The report recounted the long history of instability of this slope. In December 1984, houses being built on it had to be abandoned because of a landslide. Some eventually collapsed for the same reason about a year later.

There is also reference to the Ulu Klang Ampang Hazard Assessment Study carried out in January 2008 which stated that ‘…it is clear that the soil at the landslide location was creeping and showing signs of instability’.

A geo-technical design report dated 2006 also reported similar signs of distress. Taking all these into consideration, it is clear that the burst pipe is just a consequence and not the cause of the failure.

The underlying cause of failure was the way the slope had been constructed - by dump filling. Many slopes have been built this way and many of them will fail for the same reason.

It is unfortunate that the JKR report fails to highlight this as the primary factor and merely lumps it together with other causes repeating the usual mantra of prolonged rainfall, poorly-maintained or damaged drains, and development of cracks on the slope. In the process it fails to discern between cause and effect.

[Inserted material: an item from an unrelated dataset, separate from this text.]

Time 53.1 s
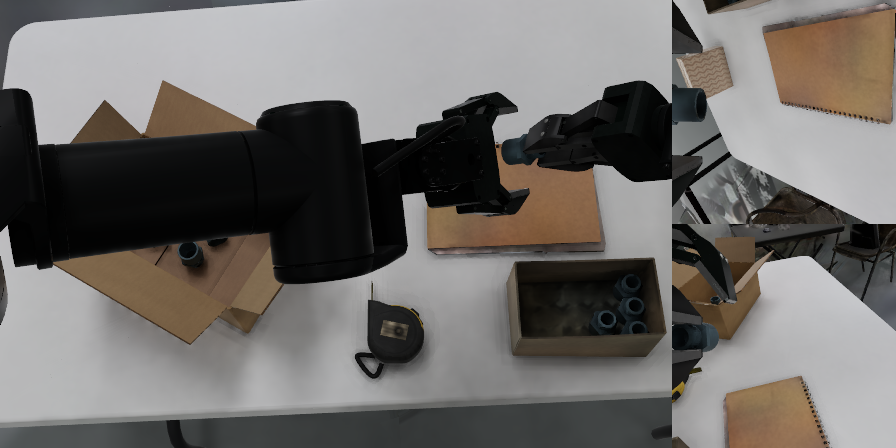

The contents of the report also raise several important issues of which I will only address one in this letter: why was no action taken or warning sounded despite at least two reports of instability preceding the event?

Have the ‘experts’ undertaking these studies failed to realise the significance of their findings or are they only good at pointing out ‘causes’ after the event but not before?

Or has someone been sitting on these reports hoping that the problem will go away or that he would have gone by the time the inevitable happens?

If these consultants have indeed failed to sound the warning, the least they should do is to return their fees collected for a job badly done. If they did their job and some government official sat on the report, let us identify him and haul him up.